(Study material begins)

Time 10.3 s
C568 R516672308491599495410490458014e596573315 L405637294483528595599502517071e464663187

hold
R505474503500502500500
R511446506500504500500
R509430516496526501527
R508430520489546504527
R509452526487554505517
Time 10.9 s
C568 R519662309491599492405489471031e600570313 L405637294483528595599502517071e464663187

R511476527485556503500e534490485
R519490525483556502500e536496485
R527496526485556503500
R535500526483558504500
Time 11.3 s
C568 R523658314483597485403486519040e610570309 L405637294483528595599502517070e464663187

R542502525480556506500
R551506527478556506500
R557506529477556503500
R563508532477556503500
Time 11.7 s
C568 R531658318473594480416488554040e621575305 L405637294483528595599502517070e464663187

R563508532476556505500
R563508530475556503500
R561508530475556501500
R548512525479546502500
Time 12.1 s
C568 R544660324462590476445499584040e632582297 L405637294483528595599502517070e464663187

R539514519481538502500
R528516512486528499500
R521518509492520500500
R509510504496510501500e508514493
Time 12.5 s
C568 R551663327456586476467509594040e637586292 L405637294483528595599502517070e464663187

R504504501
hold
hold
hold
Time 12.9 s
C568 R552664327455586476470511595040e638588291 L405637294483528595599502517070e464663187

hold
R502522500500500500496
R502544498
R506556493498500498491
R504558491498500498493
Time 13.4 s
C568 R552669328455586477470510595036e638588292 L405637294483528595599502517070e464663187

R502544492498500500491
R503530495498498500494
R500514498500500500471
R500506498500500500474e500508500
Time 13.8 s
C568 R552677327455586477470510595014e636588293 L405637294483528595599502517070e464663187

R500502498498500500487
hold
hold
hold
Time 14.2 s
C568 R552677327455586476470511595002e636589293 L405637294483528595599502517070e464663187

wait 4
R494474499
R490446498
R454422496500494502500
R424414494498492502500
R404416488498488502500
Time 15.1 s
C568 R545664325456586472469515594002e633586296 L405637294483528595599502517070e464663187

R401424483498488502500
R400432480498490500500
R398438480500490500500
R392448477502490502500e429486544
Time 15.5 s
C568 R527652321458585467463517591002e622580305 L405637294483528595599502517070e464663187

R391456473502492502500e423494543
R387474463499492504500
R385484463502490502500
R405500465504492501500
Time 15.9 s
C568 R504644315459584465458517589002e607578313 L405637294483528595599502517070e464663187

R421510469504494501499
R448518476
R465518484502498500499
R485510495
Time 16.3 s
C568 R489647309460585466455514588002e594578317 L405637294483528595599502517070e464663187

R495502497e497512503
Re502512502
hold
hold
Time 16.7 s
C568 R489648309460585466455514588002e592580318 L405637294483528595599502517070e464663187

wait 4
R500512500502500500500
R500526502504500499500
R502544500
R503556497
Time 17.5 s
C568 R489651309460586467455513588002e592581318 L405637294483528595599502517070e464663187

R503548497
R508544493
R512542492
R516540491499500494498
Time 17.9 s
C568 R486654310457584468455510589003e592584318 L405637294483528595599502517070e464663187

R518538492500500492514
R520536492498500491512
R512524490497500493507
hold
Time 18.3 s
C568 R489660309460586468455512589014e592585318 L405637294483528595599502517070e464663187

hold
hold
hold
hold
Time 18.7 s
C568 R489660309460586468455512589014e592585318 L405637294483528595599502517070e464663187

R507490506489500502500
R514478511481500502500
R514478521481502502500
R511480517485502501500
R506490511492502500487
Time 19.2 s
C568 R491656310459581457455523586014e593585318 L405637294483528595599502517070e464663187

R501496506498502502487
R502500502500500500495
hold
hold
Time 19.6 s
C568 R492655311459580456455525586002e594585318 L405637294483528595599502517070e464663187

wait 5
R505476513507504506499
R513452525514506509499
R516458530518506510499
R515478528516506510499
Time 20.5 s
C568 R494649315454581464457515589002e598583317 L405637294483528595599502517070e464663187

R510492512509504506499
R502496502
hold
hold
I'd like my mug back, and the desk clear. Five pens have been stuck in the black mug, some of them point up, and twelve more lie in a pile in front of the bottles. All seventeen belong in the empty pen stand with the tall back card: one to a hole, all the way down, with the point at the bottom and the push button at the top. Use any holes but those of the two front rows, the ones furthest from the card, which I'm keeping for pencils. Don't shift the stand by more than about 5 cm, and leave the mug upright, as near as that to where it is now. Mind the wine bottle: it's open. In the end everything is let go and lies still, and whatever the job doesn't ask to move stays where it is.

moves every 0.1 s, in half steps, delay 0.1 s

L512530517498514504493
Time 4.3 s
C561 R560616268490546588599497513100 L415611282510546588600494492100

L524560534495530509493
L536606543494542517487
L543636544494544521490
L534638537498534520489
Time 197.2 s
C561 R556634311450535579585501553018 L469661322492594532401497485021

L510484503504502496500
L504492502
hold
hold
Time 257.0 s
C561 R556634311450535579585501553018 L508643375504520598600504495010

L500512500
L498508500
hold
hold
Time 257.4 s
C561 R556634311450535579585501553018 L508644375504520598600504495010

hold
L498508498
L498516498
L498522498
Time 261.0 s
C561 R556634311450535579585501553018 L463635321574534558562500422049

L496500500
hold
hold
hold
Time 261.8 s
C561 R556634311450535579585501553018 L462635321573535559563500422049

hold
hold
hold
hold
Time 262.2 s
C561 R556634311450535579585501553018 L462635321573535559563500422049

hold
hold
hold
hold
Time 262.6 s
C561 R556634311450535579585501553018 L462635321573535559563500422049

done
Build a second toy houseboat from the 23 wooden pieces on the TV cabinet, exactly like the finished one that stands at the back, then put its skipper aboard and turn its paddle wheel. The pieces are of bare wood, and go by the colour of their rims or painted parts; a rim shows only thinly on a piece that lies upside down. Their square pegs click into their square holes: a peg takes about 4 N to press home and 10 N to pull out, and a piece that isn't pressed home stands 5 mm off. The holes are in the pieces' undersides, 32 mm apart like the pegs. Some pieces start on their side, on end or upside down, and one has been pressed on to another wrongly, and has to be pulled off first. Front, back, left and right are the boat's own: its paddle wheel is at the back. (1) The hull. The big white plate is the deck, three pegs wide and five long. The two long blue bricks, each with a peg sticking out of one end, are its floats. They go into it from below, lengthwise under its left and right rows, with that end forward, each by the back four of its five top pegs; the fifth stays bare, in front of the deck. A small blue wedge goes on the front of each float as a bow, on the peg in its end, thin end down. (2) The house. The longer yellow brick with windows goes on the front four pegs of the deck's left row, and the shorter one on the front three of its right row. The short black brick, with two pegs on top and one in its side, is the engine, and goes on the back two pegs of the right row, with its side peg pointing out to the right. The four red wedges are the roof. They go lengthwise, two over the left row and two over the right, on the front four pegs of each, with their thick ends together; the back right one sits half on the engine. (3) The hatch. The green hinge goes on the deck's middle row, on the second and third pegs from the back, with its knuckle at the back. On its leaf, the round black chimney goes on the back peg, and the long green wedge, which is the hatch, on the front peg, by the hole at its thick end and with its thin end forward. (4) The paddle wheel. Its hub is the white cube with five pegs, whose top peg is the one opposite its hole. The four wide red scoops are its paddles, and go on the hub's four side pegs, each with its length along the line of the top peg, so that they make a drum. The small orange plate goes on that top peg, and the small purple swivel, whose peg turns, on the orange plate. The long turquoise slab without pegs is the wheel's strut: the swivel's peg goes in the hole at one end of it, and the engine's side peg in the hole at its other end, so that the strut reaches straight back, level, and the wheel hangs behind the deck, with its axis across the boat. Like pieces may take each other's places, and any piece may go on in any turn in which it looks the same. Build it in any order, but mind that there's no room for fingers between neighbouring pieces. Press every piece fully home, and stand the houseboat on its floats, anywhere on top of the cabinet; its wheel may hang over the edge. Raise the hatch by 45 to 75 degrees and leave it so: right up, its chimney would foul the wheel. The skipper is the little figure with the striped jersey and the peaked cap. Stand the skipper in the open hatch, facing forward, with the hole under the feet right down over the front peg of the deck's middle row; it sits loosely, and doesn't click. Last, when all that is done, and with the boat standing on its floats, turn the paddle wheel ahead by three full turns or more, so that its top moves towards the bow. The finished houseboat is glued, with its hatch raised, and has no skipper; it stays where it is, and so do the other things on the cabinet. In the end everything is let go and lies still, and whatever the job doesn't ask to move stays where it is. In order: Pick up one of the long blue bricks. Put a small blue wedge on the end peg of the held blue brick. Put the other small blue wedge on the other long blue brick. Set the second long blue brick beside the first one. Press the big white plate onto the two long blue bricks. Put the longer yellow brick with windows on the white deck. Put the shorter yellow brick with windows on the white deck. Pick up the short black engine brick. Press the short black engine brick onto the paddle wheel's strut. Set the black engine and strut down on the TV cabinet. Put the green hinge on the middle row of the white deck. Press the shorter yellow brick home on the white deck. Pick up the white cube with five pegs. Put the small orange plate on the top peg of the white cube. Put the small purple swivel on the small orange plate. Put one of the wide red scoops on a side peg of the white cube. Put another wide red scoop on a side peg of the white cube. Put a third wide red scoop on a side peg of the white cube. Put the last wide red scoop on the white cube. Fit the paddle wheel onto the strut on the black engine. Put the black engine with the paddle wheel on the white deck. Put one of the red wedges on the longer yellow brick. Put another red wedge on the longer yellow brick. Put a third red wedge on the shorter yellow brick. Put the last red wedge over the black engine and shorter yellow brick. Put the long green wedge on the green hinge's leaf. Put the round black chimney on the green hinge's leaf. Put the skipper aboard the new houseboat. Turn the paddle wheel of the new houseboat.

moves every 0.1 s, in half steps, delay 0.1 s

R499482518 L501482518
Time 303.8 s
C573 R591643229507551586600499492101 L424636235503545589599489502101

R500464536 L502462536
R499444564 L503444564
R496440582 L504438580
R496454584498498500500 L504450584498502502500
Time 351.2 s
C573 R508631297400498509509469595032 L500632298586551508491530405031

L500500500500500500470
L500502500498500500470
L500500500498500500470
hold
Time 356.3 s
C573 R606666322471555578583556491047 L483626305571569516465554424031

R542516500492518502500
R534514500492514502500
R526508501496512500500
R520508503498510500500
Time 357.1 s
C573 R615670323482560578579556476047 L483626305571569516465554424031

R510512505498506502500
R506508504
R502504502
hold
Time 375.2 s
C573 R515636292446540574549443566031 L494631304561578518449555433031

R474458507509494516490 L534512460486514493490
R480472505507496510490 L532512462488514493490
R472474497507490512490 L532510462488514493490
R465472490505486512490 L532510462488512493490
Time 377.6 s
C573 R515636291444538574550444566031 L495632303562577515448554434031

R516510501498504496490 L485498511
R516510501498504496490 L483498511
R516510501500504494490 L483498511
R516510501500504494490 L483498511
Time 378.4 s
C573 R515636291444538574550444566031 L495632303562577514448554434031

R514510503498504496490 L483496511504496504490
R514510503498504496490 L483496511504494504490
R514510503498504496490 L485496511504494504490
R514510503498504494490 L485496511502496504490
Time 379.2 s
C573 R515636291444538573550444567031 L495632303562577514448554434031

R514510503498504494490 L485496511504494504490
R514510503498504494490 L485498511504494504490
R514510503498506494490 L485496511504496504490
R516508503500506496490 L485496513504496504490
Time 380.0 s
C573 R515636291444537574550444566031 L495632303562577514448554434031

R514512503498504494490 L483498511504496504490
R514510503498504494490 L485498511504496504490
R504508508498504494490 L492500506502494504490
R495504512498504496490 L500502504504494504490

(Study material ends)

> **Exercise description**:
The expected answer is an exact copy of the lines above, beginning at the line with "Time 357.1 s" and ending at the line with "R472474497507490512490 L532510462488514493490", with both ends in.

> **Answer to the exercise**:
Time 357.1 s
C573 R615670323482560578579556476047 L483626305571569516465554424031

R510512505498506502500
R506508504
R502504502
hold
Time 375.2 s
C573 R515636292446540574549443566031 L494631304561578518449555433031

R474458507509494516490 L534512460486514493490
R480472505507496510490 L532512462488514493490
R472474497507490512490 L532510462488514493490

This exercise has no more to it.